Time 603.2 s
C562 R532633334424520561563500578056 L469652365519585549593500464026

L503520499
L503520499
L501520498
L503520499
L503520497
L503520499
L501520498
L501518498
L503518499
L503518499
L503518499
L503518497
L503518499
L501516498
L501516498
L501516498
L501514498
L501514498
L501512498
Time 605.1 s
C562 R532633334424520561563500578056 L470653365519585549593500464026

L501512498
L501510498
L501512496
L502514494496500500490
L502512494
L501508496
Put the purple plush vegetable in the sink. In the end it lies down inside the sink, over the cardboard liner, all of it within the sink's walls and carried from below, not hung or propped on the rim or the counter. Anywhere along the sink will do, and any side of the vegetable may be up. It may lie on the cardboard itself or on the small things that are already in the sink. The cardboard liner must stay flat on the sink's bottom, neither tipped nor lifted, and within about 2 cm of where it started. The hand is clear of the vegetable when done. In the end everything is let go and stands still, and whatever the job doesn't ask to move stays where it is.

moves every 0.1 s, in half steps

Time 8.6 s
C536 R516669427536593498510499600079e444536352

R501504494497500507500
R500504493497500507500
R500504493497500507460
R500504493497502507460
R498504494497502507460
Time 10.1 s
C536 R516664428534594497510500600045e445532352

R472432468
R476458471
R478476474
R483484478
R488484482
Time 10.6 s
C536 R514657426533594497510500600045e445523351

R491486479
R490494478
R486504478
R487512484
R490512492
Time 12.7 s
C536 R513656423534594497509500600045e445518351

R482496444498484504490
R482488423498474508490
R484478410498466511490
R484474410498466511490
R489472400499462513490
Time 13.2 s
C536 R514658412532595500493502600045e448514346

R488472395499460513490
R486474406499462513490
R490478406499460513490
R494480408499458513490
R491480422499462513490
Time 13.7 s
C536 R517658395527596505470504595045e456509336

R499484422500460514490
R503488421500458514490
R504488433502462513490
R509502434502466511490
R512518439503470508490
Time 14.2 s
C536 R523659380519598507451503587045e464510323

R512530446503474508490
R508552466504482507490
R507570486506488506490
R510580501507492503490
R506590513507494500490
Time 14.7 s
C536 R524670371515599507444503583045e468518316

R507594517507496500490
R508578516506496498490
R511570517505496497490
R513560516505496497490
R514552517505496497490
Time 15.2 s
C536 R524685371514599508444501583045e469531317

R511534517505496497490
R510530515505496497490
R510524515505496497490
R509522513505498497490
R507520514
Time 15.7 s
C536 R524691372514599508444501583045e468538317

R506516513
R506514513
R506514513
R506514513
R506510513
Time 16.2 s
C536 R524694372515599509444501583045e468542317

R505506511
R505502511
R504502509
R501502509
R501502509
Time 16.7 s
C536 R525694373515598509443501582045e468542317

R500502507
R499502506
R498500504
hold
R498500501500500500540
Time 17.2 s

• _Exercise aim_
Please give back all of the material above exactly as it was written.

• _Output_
Time 603.2 s
C562 R532633334424520561563500578056 L469652365519585549593500464026

L503520499
L503520499
L501520498
L503520499
L503520497
L503520499
L501520498
L501518498
L503518499
L503518499
L503518499
L503518497
L503518499
L501516498
L501516498
L501516498
L501514498
L501514498
L501512498
Time 605.1 s
C562 R532633334424520561563500578056 L470653365519585549593500464026

L501512498
L501510498
L501512496
L502514494496500500490
L502512494
L501508496
Put the purple plush vegetable in the sink. In the end it lies down inside the sink, over the cardboard liner, all of it within the sink's walls and carried from below, not hung or propped on the rim or the counter. Anywhere along the sink will do, and any side of the vegetable may be up. It may lie on the cardboard itself or on the small things that are already in the sink. The cardboard liner must stay flat on the sink's bottom, neither tipped nor lifted, and within about 2 cm of where it started. The hand is clear of the vegetable when done. In the end everything is let go and stands still, and whatever the job doesn't ask to move stays where it is.

moves every 0.1 s, in half steps

Time 8.6 s
C536 R516669427536593498510499600079e444536352

R501504494497500507500
R500504493497500507500
R500504493497500507460
R500504493497502507460
R498504494497502507460
Time 10.1 s
C536 R516664428534594497510500600045e445532352

R472432468
R476458471
R478476474
R483484478
R488484482
Time 10.6 s
C536 R514657426533594497510500600045e445523351

R491486479
R490494478
R486504478
R487512484
R490512492
Time 12.7 s
C536 R513656423534594497509500600045e445518351

R482496444498484504490
R482488423498474508490
R484478410498466511490
R484474410498466511490
R489472400499462513490
Time 13.2 s
C536 R514658412532595500493502600045e448514346

R488472395499460513490
R486474406499462513490
R490478406499460513490
R494480408499458513490
R491480422499462513490
Time 13.7 s
C536 R517658395527596505470504595045e456509336

R499484422500460514490
R503488421500458514490
R504488433502462513490
R509502434502466511490
R512518439503470508490
Time 14.2 s
C536 R523659380519598507451503587045e464510323

R512530446503474508490
R508552466504482507490
R507570486506488506490
R510580501507492503490
R506590513507494500490
Time 14.7 s
C536 R524670371515599507444503583045e468518316

R507594517507496500490
R508578516506496498490
R511570517505496497490
R513560516505496497490
R514552517505496497490
Time 15.2 s
C536 R524685371514599508444501583045e469531317

R511534517505496497490
R510530515505496497490
R510524515505496497490
R509522513505498497490
R507520514
Time 15.7 s
C536 R524691372514599508444501583045e468538317

R506516513
R506514513
R506514513
R506514513
R506510513
Time 16.2 s
C536 R524694372515599509444501583045e468542317

R505506511
R505502511
R504502509
R501502509
R501502509
Time 16.7 s
C536 R525694373515598509443501582045e468542317

R500502507
R499502506
R498500504
hold
R498500501500500500540
Time 17.2 s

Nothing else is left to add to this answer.